Home users, go with what works! Life is too short to spend time on printers…

Good luck! Contact us if you need advice at help@directprint.io

 is a print management solution designed for Chromebooks and Windows.

Article by David Jenkins, Founder directprint.io. Cloud Print, Chrome OS, Chrome are trademarks of Google Mac OS and CUPS are trademarks of Apple.

Chrome OS CUPS (native printing)

Advantages
  • Software is built into Chrome OS – nothing to install.
  • Reliable local network printing/tried & tested.
  • Works with some USB printers.
Disadvantages
  • If your printer is not supported you can’t install a new driver.
  • Limited administration options.
  • Limited policy enforcement – color/duplex only.
  • No print audit trail.


Printer vendor apps in the Chrome store e.g. HP Xerox, etc

Advantages
  • Reliable local network printing.
  • Works with some USB printers.
  • HP app supports admin configuration of printers.
Disadvantages
  • Only works with printers from the vendor – no good in mixed printer environments.
  • No print reporting or policy enforcement for administrators.
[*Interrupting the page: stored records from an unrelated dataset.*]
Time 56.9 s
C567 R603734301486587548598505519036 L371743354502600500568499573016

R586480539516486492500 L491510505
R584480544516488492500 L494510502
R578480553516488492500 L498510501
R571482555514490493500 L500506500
\n3rd party solutions e.g. directprint.io, Printerlogic, Papercut etc

Advantages
  • Works with many printer vendors.
  • Advanced features for administrators – including configuration, cost-saving, and audit.
Disadvantages
  • Typically has a license cost.
  • The free home version from directprint.io – see below.


External print servers/Cloud connectors/using a PC and other various hacks

Advantages
  • Can be a quick fix for a non Cloud compatible printer.
  • OK for advanced user in a home environment.
Disadvantages
  • Not an enterprise solution, requires servers and maintenance – reliability issues will likely generate support calls.